Life in the time of National Socialism

Rolf Weinstock grew up in Emmendingen. His brother Fritz Weinstock (1911–1945) was a member of the SPD and the Reichsbanner Schwarz-Rot-Gold . After the takeover of the Nazis , he was already in May 1933 in " protective custody taken" and emigrated in May 1933 to France. Rolf Weinstock was arrested in November 1938 after the November pogroms and taken to the Dachau concentration camp . After he was able to return from Dachau on May 1, 1939, he was arrested again on October 17, 1940 with his mother, grandmother and the last Jews from Emmendingen and deported to the Gurs internment camp in southern France . His grandmother died there on August 22, 1941.

After a stopover at the Drancy assembly camp , where he arrived on August 9, 1942, he, like his mother, was deported to the Auschwitz-Birkenau extermination camp . In Auschwitz, his mother was murdered in the gas chamber on August 12, 1942 . In the summer of 1942, Weinstock was ordered to work in the coal mines of the Jawischowitz satellite camp as a "civilian worker" , where he performed forced labor until it was closed. Nine days before the liberation of the Auschwitz concentration camp on January 27, 1945, he and other concentration camp prisoners had to start the death march to the Buchenwald concentration camp , where he arrived on January 25. On April 11, 1945, he and his fellow prisoners were liberated from American units there.

writer

Weinstock returned to Emmendingen on June 5, 1945 and became head of the care center for the victims of National Socialism and chairman of the Association of Victims of the Nazi Regime . In his hometown he was ostracized during this time, was rejected and received hateful threatening letters. He began to summarize his memories of the persecution and had already put together a diary-like sketch by July 1945. With this, Weinstock had prepared one of the first books about the extermination of the Jews after the war and had to start looking for a publisher.

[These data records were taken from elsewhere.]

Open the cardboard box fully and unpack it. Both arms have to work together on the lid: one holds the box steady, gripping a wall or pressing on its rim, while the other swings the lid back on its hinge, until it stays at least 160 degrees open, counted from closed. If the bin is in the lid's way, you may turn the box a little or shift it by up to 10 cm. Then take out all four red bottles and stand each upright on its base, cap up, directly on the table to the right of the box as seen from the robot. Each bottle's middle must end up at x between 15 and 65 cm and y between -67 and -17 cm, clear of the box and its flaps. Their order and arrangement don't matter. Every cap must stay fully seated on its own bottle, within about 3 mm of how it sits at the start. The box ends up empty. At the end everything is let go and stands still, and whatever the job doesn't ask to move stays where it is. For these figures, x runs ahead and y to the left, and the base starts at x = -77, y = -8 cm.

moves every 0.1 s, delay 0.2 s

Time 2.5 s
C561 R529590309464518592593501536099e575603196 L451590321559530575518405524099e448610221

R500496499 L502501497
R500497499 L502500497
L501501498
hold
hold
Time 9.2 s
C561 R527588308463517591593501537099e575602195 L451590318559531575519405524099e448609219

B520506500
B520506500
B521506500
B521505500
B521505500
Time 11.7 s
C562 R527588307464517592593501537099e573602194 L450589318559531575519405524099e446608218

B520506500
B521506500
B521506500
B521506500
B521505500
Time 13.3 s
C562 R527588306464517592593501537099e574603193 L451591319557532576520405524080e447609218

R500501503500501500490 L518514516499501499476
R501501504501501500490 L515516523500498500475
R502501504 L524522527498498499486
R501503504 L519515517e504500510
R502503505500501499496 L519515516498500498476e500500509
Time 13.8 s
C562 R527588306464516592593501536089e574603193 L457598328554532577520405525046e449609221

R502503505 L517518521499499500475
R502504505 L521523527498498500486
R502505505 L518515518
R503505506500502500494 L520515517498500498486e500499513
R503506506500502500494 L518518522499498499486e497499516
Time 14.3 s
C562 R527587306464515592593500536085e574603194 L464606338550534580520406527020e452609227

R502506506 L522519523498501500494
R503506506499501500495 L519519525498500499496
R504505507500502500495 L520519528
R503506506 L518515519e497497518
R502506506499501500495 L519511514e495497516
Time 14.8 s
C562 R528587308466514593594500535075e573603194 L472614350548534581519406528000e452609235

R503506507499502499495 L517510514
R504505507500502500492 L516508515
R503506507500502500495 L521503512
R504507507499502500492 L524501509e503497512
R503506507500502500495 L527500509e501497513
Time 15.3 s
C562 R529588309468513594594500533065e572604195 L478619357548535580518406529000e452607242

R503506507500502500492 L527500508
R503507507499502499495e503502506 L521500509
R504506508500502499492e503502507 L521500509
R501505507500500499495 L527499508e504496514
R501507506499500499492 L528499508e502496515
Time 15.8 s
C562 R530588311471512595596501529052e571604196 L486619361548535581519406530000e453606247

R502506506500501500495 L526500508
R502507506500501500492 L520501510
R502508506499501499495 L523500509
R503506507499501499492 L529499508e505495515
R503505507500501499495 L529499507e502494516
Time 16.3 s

His search was only successful in 1948, when the communist Volks-Verlag in Singen am Hohentwiel was ready to publish the book. With the liberal Willi Karl Hebel (1912 to 2005) from Schwenningen, there was also a printer who printed Weinstock's first book with the title “The True Face of Hitler Germany” with an edition of 3000 copies.

Weinstock's report, however, was rarely bought and read. In 1950 his book, revised in line with the GDR ideology, was supposed to appear in the VVN publishing house under the title “Rolf, head up!” , But it also failed there. It was pulped the day it was published. The reason for this procedure was probably in Weinstock's description of the liberation of the Buchenwald camp, which, according to GDR historiography, was a self-liberation by communist prisoners, while Weinstock stated the approach of American tanks as essential for the abandonment of the camp.

The Schwenningen printing company Willi Karl Hebel later had to accept considerable economic disadvantages for its willingness to print the book.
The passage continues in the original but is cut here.